Record number of mutilated dolphins wash up along French Atlantic coast

Environmental campaigner’s estimate that over 1,100 dolphins have been found since January, the highest number in 40 years.

  • 02 April 2019
  • Camilla Watkiss

Environmental campaigner’s estimate that over 1,100 dolphins have been found since January, the highest number in 40 years.

The dolphins were found with devastating injures, thought to have occurred as they tried to free themselves from fishing nets. Although the cause of death is not known, it is thought that fishing trawlers catching sea bass off the Atlantic coast may be to blame. The dolphins get trapped in the wake of massive trawler nets and then sustain catastrophic injuries as they try to escape or when attempts are made by trawlers to cut them free. Dolphins are mammals and need to get to the surface to breathe, so when they become trapped in fishing nets they can suffocate.
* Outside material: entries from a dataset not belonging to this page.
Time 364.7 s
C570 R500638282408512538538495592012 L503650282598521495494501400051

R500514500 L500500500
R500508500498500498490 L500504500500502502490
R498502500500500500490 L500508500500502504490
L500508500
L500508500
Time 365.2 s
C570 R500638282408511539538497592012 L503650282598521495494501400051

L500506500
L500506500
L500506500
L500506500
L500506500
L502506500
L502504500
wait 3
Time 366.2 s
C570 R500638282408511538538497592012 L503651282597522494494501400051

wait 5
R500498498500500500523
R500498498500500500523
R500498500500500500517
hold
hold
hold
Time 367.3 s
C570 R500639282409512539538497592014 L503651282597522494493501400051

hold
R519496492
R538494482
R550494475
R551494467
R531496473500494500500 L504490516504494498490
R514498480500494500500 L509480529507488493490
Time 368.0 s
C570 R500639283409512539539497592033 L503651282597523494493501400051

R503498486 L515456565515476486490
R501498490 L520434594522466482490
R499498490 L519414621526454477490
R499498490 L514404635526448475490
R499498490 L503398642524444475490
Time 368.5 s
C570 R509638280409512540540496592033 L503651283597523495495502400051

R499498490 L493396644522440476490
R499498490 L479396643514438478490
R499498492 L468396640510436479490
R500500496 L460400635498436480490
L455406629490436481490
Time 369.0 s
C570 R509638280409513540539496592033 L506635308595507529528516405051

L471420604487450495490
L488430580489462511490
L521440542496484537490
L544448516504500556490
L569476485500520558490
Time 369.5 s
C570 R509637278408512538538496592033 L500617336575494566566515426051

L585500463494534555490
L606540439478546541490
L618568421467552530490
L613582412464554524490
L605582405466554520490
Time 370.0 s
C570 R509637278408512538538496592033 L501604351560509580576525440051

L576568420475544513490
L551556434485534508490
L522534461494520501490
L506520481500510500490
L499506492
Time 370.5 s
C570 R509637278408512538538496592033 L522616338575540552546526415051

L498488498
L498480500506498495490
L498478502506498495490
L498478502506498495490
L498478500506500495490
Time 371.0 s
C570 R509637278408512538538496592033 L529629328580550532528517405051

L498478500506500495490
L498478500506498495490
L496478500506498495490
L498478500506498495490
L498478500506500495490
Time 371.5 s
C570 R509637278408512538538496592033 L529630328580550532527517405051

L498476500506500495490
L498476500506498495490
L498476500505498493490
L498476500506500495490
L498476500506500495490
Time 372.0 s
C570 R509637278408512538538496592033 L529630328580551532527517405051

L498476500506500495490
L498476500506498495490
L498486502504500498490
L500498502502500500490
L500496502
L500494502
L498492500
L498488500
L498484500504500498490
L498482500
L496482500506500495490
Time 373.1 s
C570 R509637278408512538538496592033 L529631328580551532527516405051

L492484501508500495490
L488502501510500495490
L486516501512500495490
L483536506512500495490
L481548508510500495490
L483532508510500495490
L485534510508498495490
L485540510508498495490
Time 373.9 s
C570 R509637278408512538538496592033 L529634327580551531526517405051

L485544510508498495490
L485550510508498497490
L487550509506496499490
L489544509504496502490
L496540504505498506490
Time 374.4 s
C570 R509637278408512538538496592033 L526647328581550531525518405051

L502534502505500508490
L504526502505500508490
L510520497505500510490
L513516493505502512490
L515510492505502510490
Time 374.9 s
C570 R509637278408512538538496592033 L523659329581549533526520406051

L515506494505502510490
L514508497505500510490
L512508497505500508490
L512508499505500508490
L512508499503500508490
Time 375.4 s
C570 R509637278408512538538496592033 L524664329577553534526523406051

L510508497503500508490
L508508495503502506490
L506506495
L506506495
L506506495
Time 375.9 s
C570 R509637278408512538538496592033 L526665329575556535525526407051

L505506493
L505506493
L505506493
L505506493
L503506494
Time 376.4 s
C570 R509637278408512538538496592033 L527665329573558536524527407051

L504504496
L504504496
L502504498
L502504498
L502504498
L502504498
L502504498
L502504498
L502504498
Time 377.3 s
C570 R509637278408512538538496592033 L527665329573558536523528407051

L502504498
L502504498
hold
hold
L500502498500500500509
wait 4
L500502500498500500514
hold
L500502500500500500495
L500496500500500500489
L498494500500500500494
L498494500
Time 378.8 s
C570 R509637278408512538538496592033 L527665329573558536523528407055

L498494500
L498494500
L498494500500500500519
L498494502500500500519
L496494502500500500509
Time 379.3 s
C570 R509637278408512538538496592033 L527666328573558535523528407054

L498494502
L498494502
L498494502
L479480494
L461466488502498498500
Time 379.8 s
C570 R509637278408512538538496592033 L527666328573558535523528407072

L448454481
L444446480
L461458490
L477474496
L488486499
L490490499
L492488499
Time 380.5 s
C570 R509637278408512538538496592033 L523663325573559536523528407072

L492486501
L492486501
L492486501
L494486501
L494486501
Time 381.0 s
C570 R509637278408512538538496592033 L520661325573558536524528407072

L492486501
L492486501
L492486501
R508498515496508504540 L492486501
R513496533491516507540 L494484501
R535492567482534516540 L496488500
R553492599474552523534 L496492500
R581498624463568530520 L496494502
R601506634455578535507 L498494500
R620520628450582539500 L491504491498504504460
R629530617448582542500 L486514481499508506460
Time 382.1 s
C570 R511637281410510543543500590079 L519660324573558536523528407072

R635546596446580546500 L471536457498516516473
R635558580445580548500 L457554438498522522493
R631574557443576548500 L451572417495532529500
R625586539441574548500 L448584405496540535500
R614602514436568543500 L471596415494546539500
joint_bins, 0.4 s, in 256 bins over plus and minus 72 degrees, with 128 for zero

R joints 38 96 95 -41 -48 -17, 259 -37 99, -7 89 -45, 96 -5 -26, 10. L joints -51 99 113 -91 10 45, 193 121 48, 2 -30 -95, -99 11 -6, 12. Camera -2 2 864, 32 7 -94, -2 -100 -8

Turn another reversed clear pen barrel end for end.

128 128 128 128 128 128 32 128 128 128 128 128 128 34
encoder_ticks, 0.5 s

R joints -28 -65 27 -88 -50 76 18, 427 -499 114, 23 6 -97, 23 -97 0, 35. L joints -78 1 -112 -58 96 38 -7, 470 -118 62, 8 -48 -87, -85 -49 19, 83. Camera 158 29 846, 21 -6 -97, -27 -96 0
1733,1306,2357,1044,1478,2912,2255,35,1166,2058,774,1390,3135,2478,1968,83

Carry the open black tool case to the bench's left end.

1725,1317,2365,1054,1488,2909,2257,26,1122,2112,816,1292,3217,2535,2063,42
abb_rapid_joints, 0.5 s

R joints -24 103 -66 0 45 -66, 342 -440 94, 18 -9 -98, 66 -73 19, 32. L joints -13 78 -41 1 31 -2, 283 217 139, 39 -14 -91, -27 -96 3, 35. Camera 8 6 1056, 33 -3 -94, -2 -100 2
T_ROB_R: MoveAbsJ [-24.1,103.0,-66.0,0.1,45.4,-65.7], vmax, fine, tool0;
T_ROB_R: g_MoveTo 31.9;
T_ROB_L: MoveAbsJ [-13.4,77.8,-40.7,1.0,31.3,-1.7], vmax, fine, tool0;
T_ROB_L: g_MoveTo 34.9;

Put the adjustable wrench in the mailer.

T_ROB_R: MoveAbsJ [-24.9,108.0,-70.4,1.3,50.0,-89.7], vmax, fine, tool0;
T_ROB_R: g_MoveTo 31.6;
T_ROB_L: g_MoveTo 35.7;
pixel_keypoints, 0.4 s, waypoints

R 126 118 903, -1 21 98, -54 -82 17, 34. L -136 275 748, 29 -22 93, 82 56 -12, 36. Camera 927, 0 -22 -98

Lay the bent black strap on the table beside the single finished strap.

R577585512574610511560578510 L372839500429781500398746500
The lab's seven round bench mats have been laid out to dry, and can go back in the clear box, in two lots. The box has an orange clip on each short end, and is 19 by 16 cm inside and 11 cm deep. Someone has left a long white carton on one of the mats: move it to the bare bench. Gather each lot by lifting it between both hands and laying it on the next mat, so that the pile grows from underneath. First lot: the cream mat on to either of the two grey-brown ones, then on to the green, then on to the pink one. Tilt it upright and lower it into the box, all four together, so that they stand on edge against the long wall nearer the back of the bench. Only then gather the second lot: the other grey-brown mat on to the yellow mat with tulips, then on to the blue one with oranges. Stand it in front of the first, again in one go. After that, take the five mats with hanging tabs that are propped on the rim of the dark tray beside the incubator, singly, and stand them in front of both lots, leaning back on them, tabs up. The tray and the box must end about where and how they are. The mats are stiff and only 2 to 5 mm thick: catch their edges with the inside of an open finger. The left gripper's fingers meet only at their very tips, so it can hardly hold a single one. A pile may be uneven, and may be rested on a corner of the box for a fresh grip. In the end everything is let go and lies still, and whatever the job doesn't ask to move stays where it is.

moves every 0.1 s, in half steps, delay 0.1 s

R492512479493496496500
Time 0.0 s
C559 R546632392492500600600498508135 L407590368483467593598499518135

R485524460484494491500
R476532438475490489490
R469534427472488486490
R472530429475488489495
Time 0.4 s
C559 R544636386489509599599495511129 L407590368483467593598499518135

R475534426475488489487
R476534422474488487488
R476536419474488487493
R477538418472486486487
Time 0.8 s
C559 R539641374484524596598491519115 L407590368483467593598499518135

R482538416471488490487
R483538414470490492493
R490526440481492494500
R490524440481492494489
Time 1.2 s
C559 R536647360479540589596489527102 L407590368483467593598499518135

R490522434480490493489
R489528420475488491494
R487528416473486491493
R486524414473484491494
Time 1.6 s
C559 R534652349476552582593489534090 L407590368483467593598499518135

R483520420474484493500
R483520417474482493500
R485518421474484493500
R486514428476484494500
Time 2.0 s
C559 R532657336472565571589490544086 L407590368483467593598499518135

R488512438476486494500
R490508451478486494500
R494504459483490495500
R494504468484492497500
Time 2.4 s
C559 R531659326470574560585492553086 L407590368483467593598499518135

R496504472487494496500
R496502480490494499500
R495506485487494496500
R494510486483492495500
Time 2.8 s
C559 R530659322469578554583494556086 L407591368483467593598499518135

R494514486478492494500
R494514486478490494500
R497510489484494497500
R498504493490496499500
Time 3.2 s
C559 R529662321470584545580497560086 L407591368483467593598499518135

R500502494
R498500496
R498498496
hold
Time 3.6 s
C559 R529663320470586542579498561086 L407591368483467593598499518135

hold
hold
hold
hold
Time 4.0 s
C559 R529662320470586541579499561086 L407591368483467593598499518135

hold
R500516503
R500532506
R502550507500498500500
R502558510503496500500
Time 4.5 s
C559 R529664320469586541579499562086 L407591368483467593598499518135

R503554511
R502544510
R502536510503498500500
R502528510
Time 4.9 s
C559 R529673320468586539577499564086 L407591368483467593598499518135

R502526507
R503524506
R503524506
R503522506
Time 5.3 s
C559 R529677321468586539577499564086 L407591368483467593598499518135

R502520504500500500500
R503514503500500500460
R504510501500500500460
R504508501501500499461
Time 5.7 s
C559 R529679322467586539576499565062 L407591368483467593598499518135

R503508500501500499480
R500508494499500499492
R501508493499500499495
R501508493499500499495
The real figure of dolphin deaths could be up to 10 times higher as many bodies sink without a trace. Lamya Essemlali, the president of the ecology campaign group Sea Shepherd, believes that the real death toll was probably between 6,500 and 10,000 dolphins a year and is increasing at “such an alarming rate they could drive the European dolphin population to extinction.”

“Already in three months, we have beaten last year’s record, which was up from 2017 and even that was the highest in 40 years.” Stated Willy Daubin, of La Rochelle University’s National Center for Scientific Research.

According to the European Commission global seafood consumption has more than doubled in the past 50 years and it seems that the dolphins are paying the price for our increased demand for fish.

As campaigners look to the French Government for action, François de Rugy, The French agriculture minister, has announced a plan to fit fishing nets with acoustic “pingers” to warn off dolphins but it is thought that many trawlers do not activate these “pingers” as they fear it many deter the fish.